To give an example, it's plausible that LLMs may start making substantive contributions to scientific breakthroughs, whilst remaining seemingly quite stupid to everyday users.

As a result, in the short term, I don't see an imminent prospect of LLMs replacing knowledge workers wholesale, though I do think they enable increased productivity, and in turn smaller teams.

Here are some articles I've found interesting in shaping my thoughts:

  1. It's important to distinguish skills from knowledge. For general knowledge, the LLM is clearly a better all-rounder.

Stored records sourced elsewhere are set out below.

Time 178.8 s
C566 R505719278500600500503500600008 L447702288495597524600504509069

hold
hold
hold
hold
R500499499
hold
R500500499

  2. On completely novel problems, its reasoning powers are almost non existent (see the ARC benchmark). But in real-world usage, you're often asking it to solve problem that are novel to you, but other humans have solved, and so it appears to be good at it. The problem is that it's difficult to know which problems are novel and which are not.

  3. Certainly in the past year, I can think of several 'aha' moments when colleagues have either suggested an idea, or identified a problem - where a previously difficult problem suddenly becomes clear. I can't think of a real eurika moment I've had from an LLM.

  4. To be clear, I fall into this trap all the time; I'm far from some sort of (probably apocryphal) superuser who's able to consistently get great results.